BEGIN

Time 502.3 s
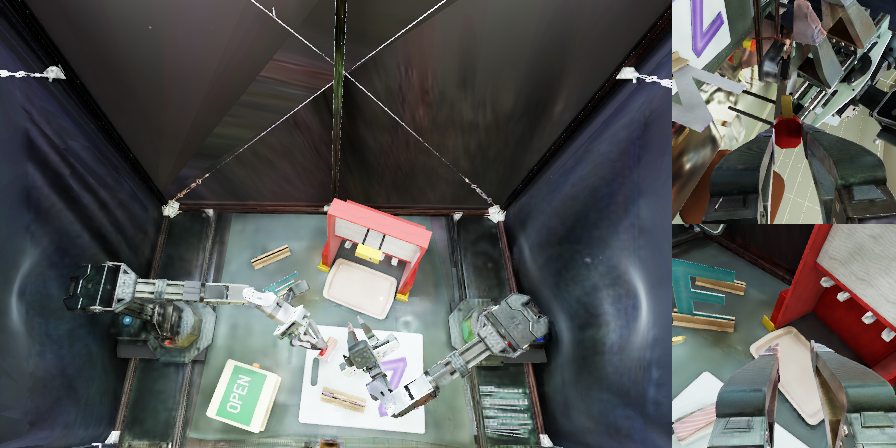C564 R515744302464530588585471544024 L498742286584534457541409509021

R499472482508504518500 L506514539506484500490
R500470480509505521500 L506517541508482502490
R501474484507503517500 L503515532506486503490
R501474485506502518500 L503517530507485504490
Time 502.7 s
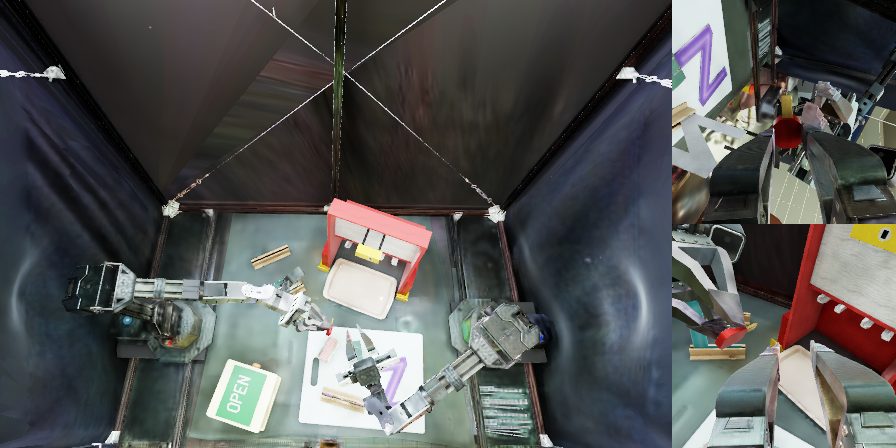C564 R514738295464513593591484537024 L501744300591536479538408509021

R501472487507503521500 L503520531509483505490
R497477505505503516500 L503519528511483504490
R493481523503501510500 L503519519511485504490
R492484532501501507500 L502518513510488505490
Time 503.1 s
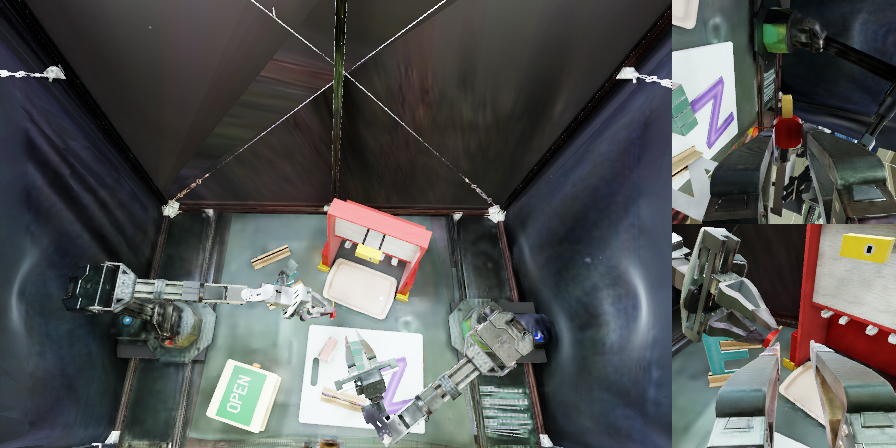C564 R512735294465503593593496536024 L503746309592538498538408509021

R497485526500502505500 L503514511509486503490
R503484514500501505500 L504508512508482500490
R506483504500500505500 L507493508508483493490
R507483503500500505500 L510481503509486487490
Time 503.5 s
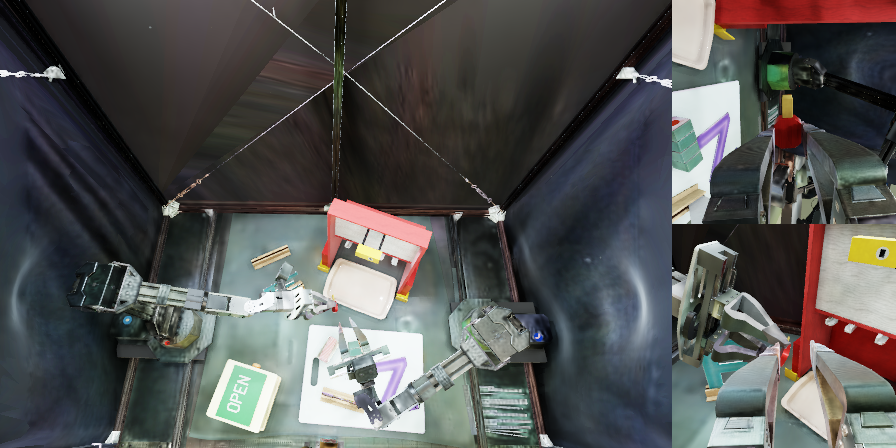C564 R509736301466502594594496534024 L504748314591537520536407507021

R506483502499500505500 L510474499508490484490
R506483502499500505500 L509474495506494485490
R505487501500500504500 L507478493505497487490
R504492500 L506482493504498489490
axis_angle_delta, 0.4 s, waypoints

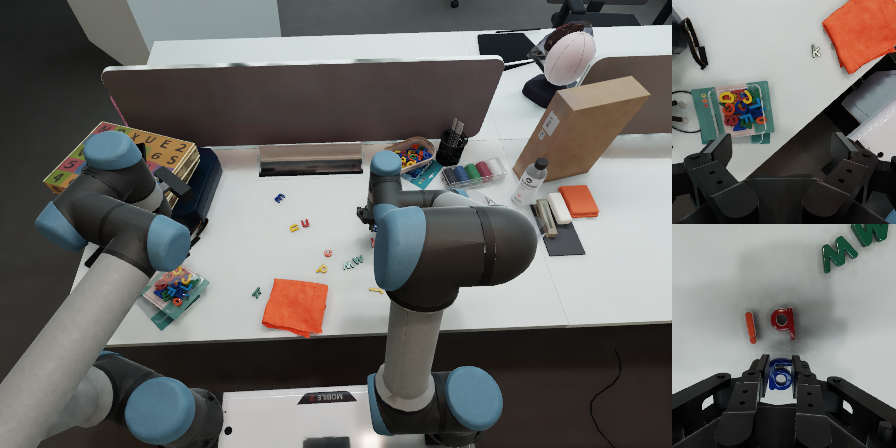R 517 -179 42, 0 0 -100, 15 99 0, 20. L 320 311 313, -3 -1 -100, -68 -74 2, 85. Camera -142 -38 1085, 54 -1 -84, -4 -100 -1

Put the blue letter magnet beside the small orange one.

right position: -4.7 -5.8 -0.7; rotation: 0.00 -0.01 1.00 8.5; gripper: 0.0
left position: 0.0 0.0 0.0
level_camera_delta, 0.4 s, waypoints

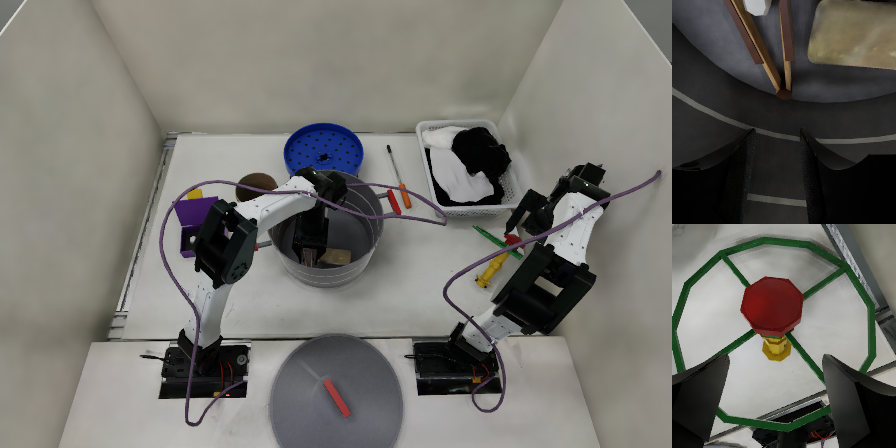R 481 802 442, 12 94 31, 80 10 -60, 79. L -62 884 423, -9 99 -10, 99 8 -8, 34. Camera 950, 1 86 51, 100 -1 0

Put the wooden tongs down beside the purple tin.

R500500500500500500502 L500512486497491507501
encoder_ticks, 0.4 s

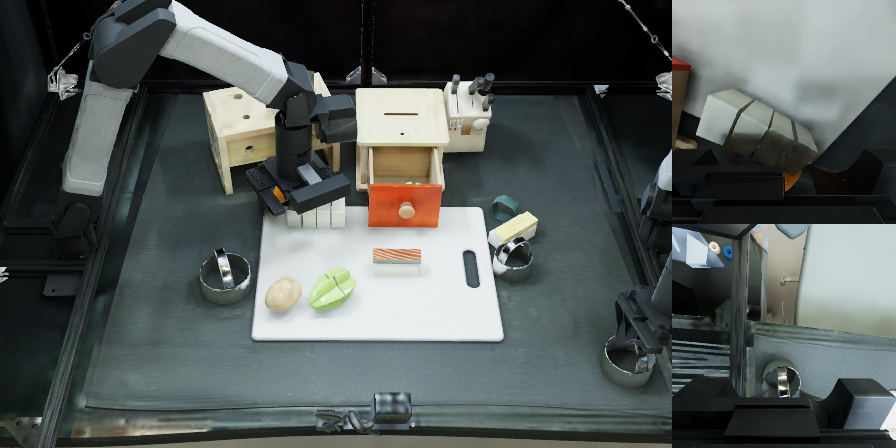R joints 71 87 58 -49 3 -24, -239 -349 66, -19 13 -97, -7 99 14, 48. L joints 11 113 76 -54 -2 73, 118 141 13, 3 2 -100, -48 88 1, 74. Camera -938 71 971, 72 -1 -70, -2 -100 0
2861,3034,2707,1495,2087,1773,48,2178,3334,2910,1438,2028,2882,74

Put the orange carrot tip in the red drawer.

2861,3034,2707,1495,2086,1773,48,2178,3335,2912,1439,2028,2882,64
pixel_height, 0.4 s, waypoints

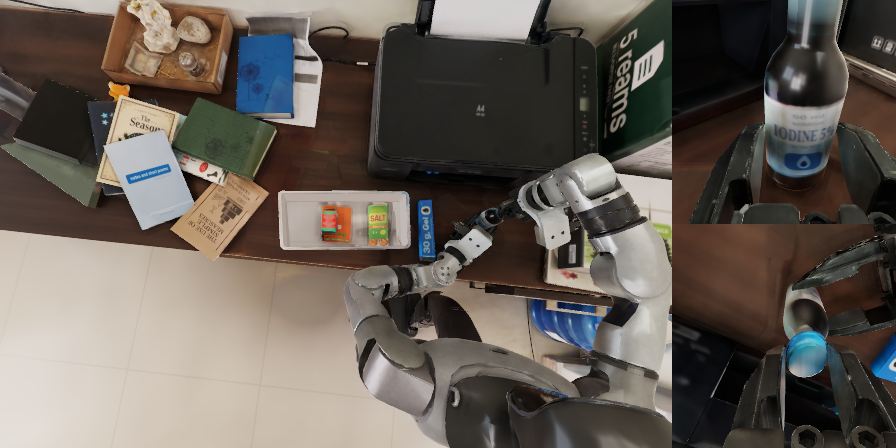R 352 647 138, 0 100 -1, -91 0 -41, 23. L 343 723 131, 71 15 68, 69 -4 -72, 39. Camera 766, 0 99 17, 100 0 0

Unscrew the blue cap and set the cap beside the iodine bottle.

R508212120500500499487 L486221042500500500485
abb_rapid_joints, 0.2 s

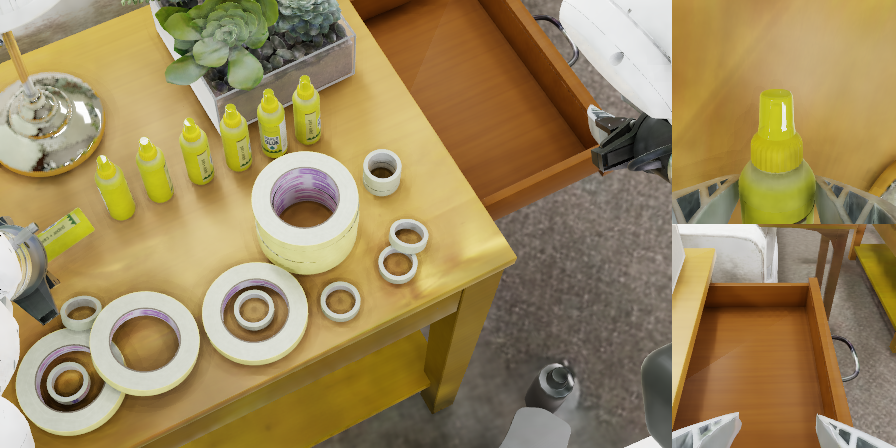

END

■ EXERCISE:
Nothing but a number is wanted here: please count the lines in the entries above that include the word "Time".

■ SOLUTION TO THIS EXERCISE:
4